Esto último lo había dicho como si «fracasar» fuera exactamente lo que esperaba de sus víctimas. Hizo una pausa y la sonrisa de su máscara pareció extenderse. Prosiguió:

—Me harté, y mis perros saciaron su apetito con él… Después arrojé su cadáver al bosque. Las autoridades pensaron que lo habían devorado los lobos.

Y, tras una nueva pausa, agregó:

—Pero no te inquietes: aún me falta mucho tiempo para hartarme de ti.

El miedo se me deshizo en rabia.

—¡Eres… eres un horrible y despiadado… —hice una pausa, intentando hallar la palabra adecuada: ¿«Asesino»? ¿«Criminal»? ¿«Verdugo»? Al fin, desesperado, comprendiendo que mi aversión era intraducible, exclamé—: ¡… galimatías! —y proseguí, desafiándolo—: ¿Crees que me atemorizas?… ¡Eres tú quien tiene miedo, y por eso te cubres la cara!

—¿Quieres quitarme la máscara? —me interrumpió.

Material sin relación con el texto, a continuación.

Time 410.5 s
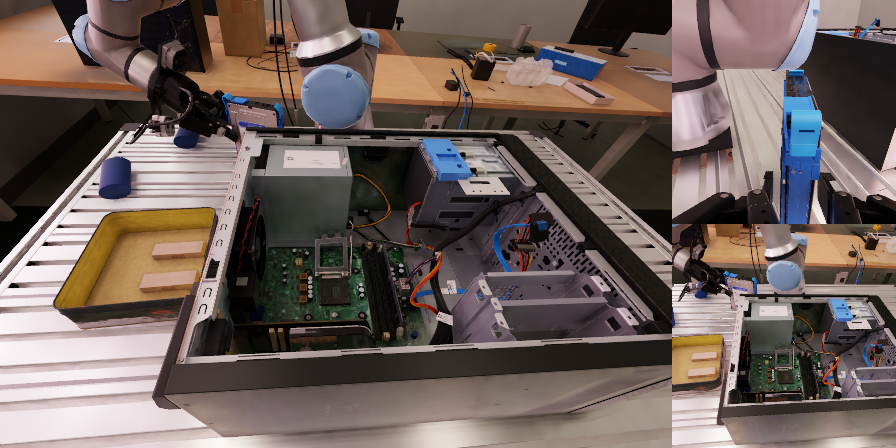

Hubo un hondo silencio. Dije:

—No.

—¿Por qué?

—Porque, si veo tu rostro, sé que nunca saldré vivo de aquí…

Escuché su odiosa risita de nuevo.

—¡De modo que tú necesitas de mi máscara para tu
seguridad
, y yo de tu presencia para la
mía
! ¡Eso significa que no podemos separarnos! —se dirigió hacia la puerta y la cerró antes de que yo pudiera alcanzarlo. Su voz me llegó a través de las hendiduras de la madera—: Sigue traduciendo. Y piensa esto: si hay una clave, y tú la descubres, saldrás de aquí. Pero si no la hay, no saldrás nunca. Así que tú eres el
principal
interesado en que haya una, ¿no?
(N. del T.)

[98] «Un penetrante aroma de mujer. Y al tacto… ¡oh, tersa firmeza! Algo así como la suavidad de un seno de muchacha y la reciedumbre de un brazo de atleta.» Ésta es la absurda descripción que hace Montalo de la textura del papiro en el décimo capítulo.
(N. del T.)

[99] Esta contraseña (inmediatamente sabremos que se trata de una contraseña) reproduce con extraña exactitud un momento de la conversación que he mantenido con mi secuestrador hace escasas horas. ¿Otro «cebo eidético»?
(N. del T.)

[100] «Muchachas» y «pétalos blancos» me hacen pensar otra vez en la imagen de mi muchacha del lirio: la veo corriendo bajo el sol fuerte de Grecia, con un lirio en la mano, alegre, confiada… ¡Y todo, en este horrendo párrafo! ¡Oh, maldito libro eidético!